We Need Stronger Regulations Regarding U.S. Law Enforcement Hacking of Devices Abroad

FBI emblem

This piece was orignally published in Slate in February 2017

In 2015, the FBI obtained a warrant to hack the devices of every visitor to a child pornography website. On the basis of this single warrant, the FBI ultimately hacked more than 8,700 computers, resulting in a wave of federal prosecutions. The vast majority of these devices—over 83 percent—were located outside the United States, in more than 100 different countries. Now, we are in the midst of the first cases to work their way through the appellate courts—and it should inspire new scrutiny of the FBI’s extraordinary power to hack devices abroad.

The abuse of children is a heinous crime, and child pornography fuels and profits from that abuse. So of course law enforcement must be able to develop techniques to adequately investigate such exploitation. But government hacking is a powerful tool. Far from limited to prosecution of child pornographers, it can have unforeseen consequences for individuals around the world.

Much of the public debate concerning these cases has centered around the domestic law and policy governing the FBI’s power to hack, including its compliance with the requirements of the Fourth Amendment. But the FBI’s hacking of thousands of devices abroad—which it conducted unilaterally, without the consent of other states—also carries profound foreign relations and security risks. Those risks are particularly alarming given the current state of U.S. foreign policy under President Trump.
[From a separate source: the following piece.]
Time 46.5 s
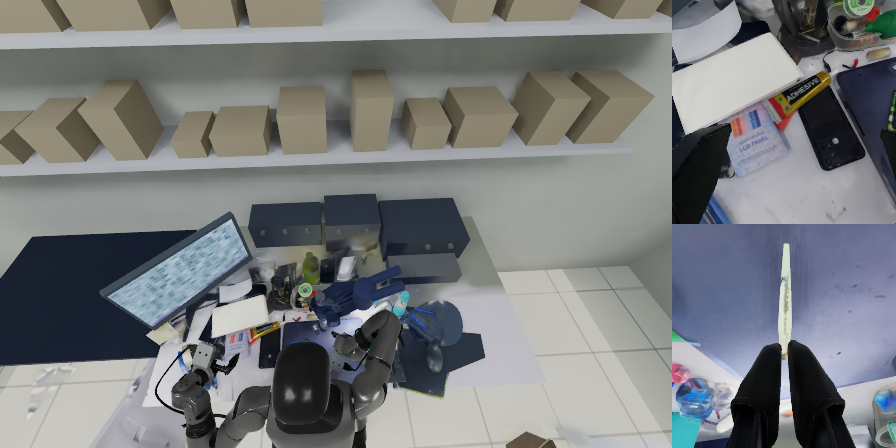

Well-established international law prohibits countries from exercising law enforcement functions in other countries without consent. Otherwise, it can be interpreted as a violation of sovereignty, stoking diplomatic conflict. It may also interfere with active criminal investigations by the other country’s authorities. Or it might even infringe the other country’s domestic laws. For instance, in 2002, Russia’s Federal Security Service filed criminal charges against an FBI agent for hacking a Russian server as part of an investigation.
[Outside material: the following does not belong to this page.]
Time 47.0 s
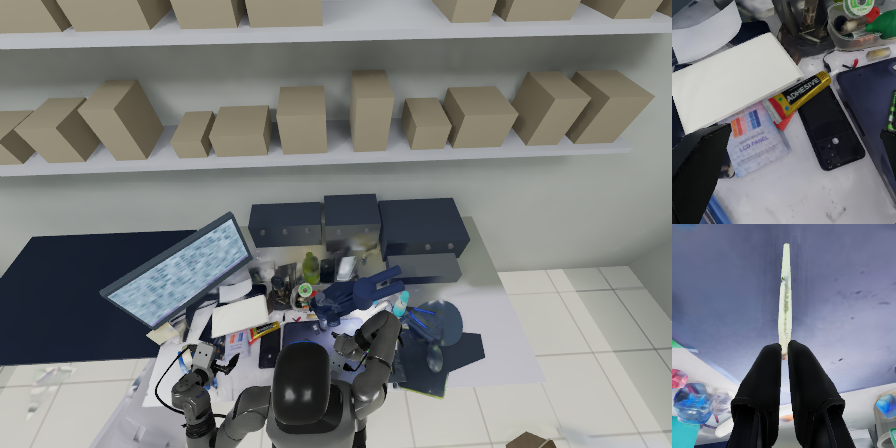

In the digital realm, unilateral investigative actions abroad may heighten the risk of diplomatic conflict. Unlike, for example, the FBI rifling through a person’s papers, the nature, scope and purpose of a digital hack may not be immediately clear. Was the purpose of the hack to conduct surveillance, steal information, or interfere with political institutions? It may also be difficult to identify the actor behind the hack. Was it another state, hackers who may or may not be affiliated with that state, or a group of criminals?

We have yet to see public evidence of such tensions stemming from the child pornography cases. Perhaps in part because of the nature of the crime, countries are reluctant to make a fuss. But the government admitted in a 2014 memo that it plans to use hacking in other criminal investigations, and there’s no limitation on the type of crimes for which it can use such techniques. As the FBI continues to run hacking operations—each with the potential to affect thousands of devices—the likelihood of diplomatic conflict only increases.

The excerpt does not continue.